Yuzhu Ouyang, Zhilu Ye, and Minye Yang. Not pictured: Yichong Ren

A team of student researchers from the Andrew Electromagnetics Laboratory took home the second-place prize in the student design contest from the IEEE Antennas and Propagation Society for their wearable heart monitor project.

The team included Zhilu Ye, Yichong Ren, Minye Yang, and Yuzhu Ouyang, and was advised by Associate Professor Pai-Yen Chen. Yang and Ye are third-year PhD students, and Ren and Ouyang are undergraduates.

The 2022 United States National Committee of the International Union of Radio Science was  held in Denver and attended by almost 1,500 researchers from over 40 countries. Six teams were selected as finalists including the team from UIC.

Their project, Ultralow-Profile, Electrically-Small, Wearable Huygens Dipole Antennas for Wireless Electrocardiogram Monitoring, involves a wearable monitoring device that performs continuous remote electrocardiogram (ECG) monitoring.

An ECG machine records the electrical signals in the heart, which is used to quickly detect heart problems and monitor the heart’s health. Typically, this test is performed in a medical setting. But, an ECG can only tell you what’s going on at that specific moment. More detailed information can be obtained via continuous real-time monitoring in a wireless manner, which is essential for patient comfort.

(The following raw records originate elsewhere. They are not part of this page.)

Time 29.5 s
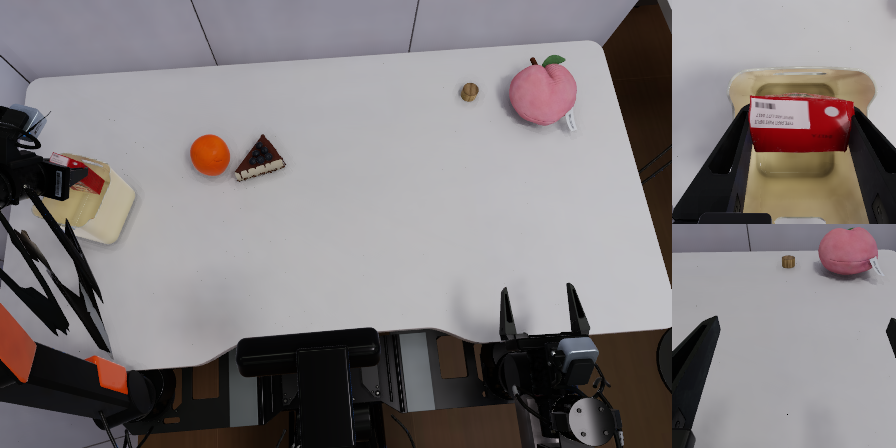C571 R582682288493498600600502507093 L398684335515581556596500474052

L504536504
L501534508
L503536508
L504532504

The team’s Internet-of-Things (IoT) enabled device consists of a Huygens dipole antenna embedded on an ultrathin, flexible material, almost like a sticker, that attaches to a patient and transmits data to a portable receiver, such as a cellphone, which can then be shared with a  medical team.

“The device provides good quality, detailed information of heart rhythm, and can detect heart disorders,” Ye said. “The patient does not need to be in a fixed position; the antenna can transmit data up to 10 meters in an indoor environment.”

Yang said while the prototype they built is not as good as stationary equipment used for ECGs, their proof-of-concept holds promise, and can be improved using novel nanomaterial platforms. They hope to integrate soft materials, such as paper, so the device more closely resembles a tattoo in the future. The team is collaborating with the Laboratory of Soft Materials and Bio-Electronics at the University of Missouri to achieve this goal.

“This work in radio frequency and microwaves is very multidisciplinary–we can develop compact, low-profile radio frequency devices for wireless power transfer, sensors, and medical IoT devices,” Yang said. “UIC is a great university for this research area.”